Ignorando sua responsabilidade majoritária no gigantesco rombo, os patrocinadores querem agora retirar seu patrocínio de forma oblíqua, aplicando suas próprias regras, através da oferta da migração para um plano individualista de contribuição definida. Nesse plano, a partir de um aporte inicial fixo que corresponde aos compromissos atuais que entendem serem seus (mas que estão fortemente subavaliados), retiram sua responsabilidade por todos os déficits supervenientes.

REALIDADE DOS FATOS – I

Com forte desequilíbrio entre ativo e passivo e um alto percentual do patrimônio investido em negócios de retorno incerto, novas insuficiências com certeza ocorrerão. Os que migrarem para o novo plano, o chamado PP-3, não contarão mais com a participação de sua patrocinadora na cobertura desses déficits, o que multiplicará por dois seu impacto no valor dos benefícios e reduzirá em dobro o benefício futuro dos participantes ativos.

O participante do PPSP que resolver migrar terá que abrir mão de todas as ações que tenha contra seu atual plano, o que lhe retirará toda a possibilidade de ser ressarcido pelos desmandos que lhe corroeram o patrimônio.

Adicionalmente, ao sair de um plano mutualista e aderir a um plano individualista, cujo caráter solidário se restringe aos benefícios de risco, o participante abre mão da vitaliciedade dos benefícios.
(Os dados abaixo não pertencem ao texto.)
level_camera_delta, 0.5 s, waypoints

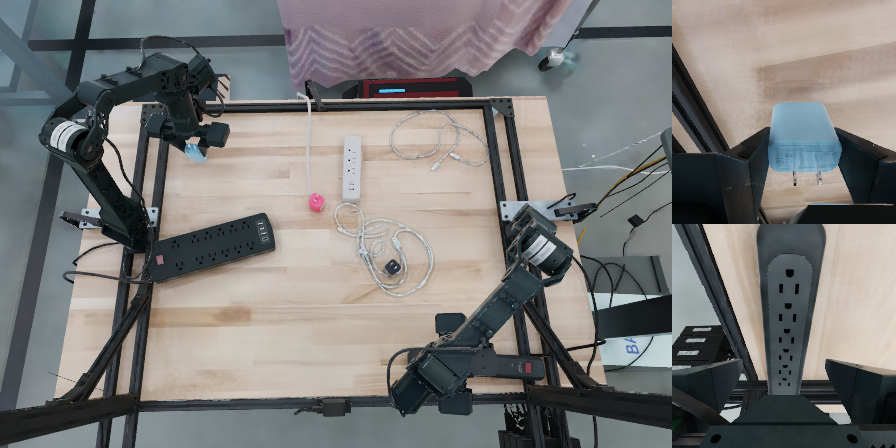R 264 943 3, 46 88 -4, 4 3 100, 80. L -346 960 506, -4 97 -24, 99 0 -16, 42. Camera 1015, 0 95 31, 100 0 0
Num plano mutualista, todos contribuem para um patrimônio comum, indivisível e intransmissível. Enquanto pertencentes ao plano, os participantes não possuem direito de propriedade sobre suas reservas individuais, trocando-a pelo direito de receber após sua aposentadoria um fluxo de pagamentos proporcional ao valor de sua contribuição periódica ao longo de toda a sua vida restante, podendo ainda nomear sucessores que serão beneficiados segundo regras específicas. Em outras palavras, o participante não tem direitos sobre o que contribuiu, mas sim sobre o que tem a receber. Eventual saldo post mortem das reservas individuais constituídas será absorvido pelo patrimônio comum, não cabendo transmissão desse saldo a herdeiros ou sucessores. É neste particular que reside a natureza mutualista do plano, base da garantia de que todos os participantes serão assistidos até o fim de suas vidas, por mais longas que sejam. Um plano assim constituído, e que tiver um número de participantes suficientemente grande para garantir a consistência estatística dos cálculos de longevidade, apresenta intrinsecamente uma ótima relação entre custo, risco e benefício. Se o patrimônio for bem gerido, o plano de custeio for bem calculado e atualizado, as regras de concessão e cálculo de benefícios corretamente definidas e os custos administrativos rigidamente controlados o plano terá amplas chances de sucesso, atendendo a todos os participantes até o fim de suas vidas. Déficits poderão ocorrer em função de dificuldades nos ambientes econômicos em que o plano investe, mas tenderão a ter intensidade proporcional à gravidade da conjuntura que lhes deu causa, e serão igualmente recuperáveis na medida da superação das dificuldades. Em contrapartida, poderão ocorrer superávits consistentes e duradouros, permitindo o pagamento de benefícios acima do contratado. Há vários exemplos disso, e de pronto me ocorrem os da PREVI (Banco do Brasil) e VALIA (Vale), essa última distribuindo presentemente estupendos superávits.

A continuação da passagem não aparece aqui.